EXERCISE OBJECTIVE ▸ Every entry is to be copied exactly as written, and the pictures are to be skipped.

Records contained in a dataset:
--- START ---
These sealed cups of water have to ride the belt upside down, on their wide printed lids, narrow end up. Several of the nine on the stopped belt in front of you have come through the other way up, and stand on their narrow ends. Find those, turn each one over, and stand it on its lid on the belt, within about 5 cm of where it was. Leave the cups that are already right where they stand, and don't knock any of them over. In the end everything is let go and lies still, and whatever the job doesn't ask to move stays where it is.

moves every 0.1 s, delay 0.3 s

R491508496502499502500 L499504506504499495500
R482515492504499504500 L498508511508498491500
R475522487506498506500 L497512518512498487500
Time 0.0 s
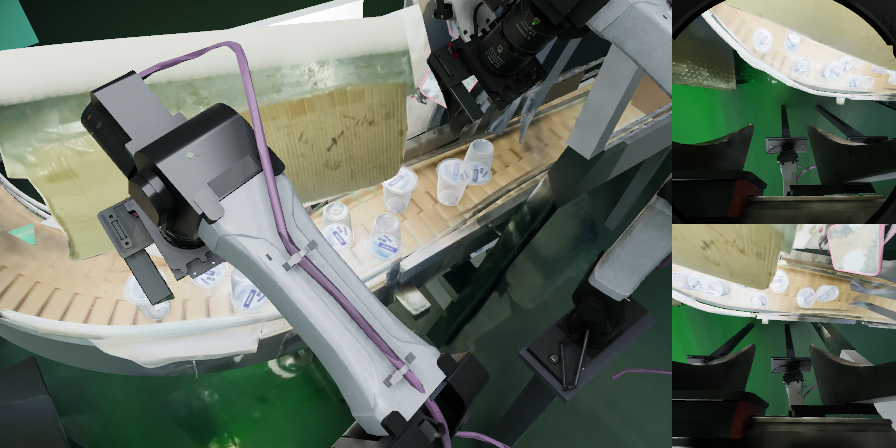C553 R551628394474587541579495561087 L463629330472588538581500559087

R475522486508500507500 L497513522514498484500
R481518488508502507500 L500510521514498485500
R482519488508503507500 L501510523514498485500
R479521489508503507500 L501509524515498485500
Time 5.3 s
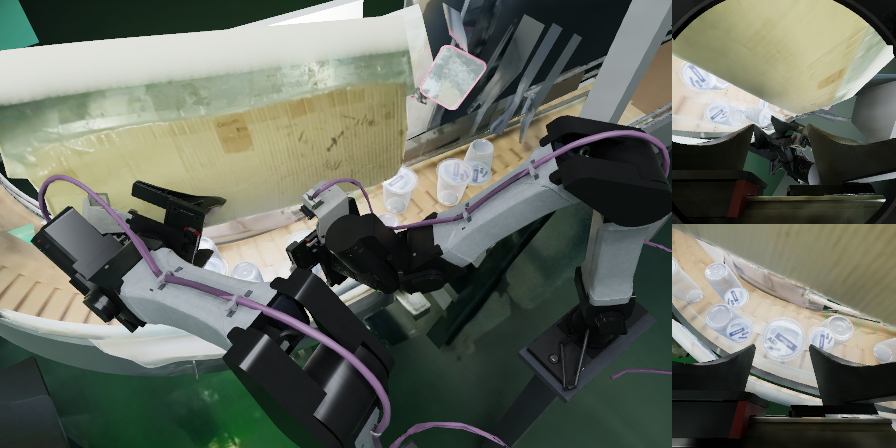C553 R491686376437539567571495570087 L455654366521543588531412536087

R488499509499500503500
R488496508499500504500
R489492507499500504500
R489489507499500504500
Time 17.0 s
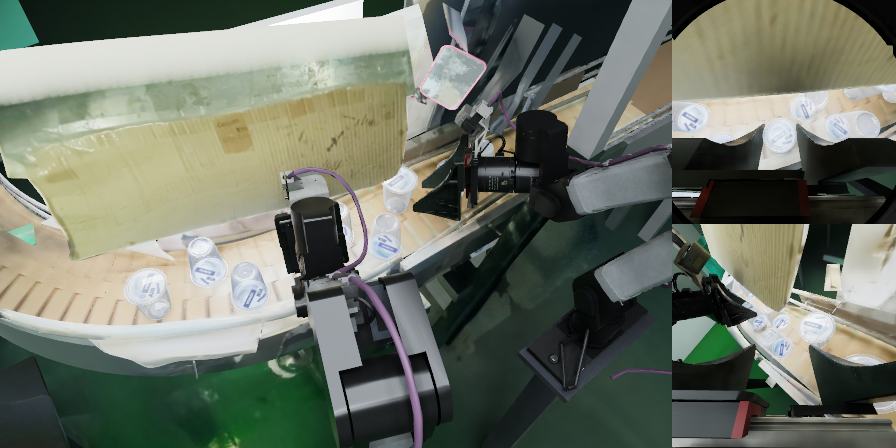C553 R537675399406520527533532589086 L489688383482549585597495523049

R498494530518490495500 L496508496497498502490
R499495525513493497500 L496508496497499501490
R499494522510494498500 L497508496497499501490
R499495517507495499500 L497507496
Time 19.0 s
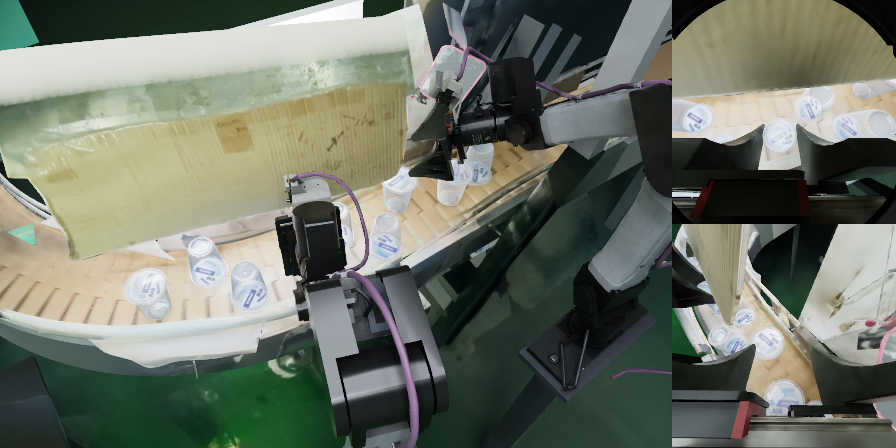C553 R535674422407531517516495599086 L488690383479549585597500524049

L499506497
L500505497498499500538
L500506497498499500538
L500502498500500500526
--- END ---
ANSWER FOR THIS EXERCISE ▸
These sealed cups of water have to ride the belt upside down, on their wide printed lids, narrow end up. Several of the nine on the stopped belt in front of you have come through the other way up, and stand on their narrow ends. Find those, turn each one over, and stand it on its lid on the belt, within about 5 cm of where it was. Leave the cups that are already right where they stand, and don't knock any of them over. In the end everything is let go and lies still, and whatever the job doesn't ask to move stays where it is.

moves every 0.1 s, delay 0.3 s

R491508496502499502500 L499504506504499495500
R482515492504499504500 L498508511508498491500
R475522487506498506500 L497512518512498487500
Time 0.0 s
C553 R551628394474587541579495561087 L463629330472588538581500559087

R475522486508500507500 L497513522514498484500
R481518488508502507500 L500510521514498485500
R482519488508503507500 L501510523514498485500
R479521489508503507500 L501509524515498485500
Time 5.3 s
C553 R491686376437539567571495570087 L455654366521543588531412536087

R488499509499500503500
R488496508499500504500
R489492507499500504500
R489489507499500504500
Time 17.0 s
C553 R537675399406520527533532589086 L489688383482549585597495523049

R498494530518490495500 L496508496497498502490
R499495525513493497500 L496508496497499501490
R499494522510494498500 L497508496497499501490
R499495517507495499500 L497507496
Time 19.0 s
C553 R535674422407531517516495599086 L488690383479549585597500524049

L499506497
L500505497498499500538
L500506497498499500538
L500502498500500500526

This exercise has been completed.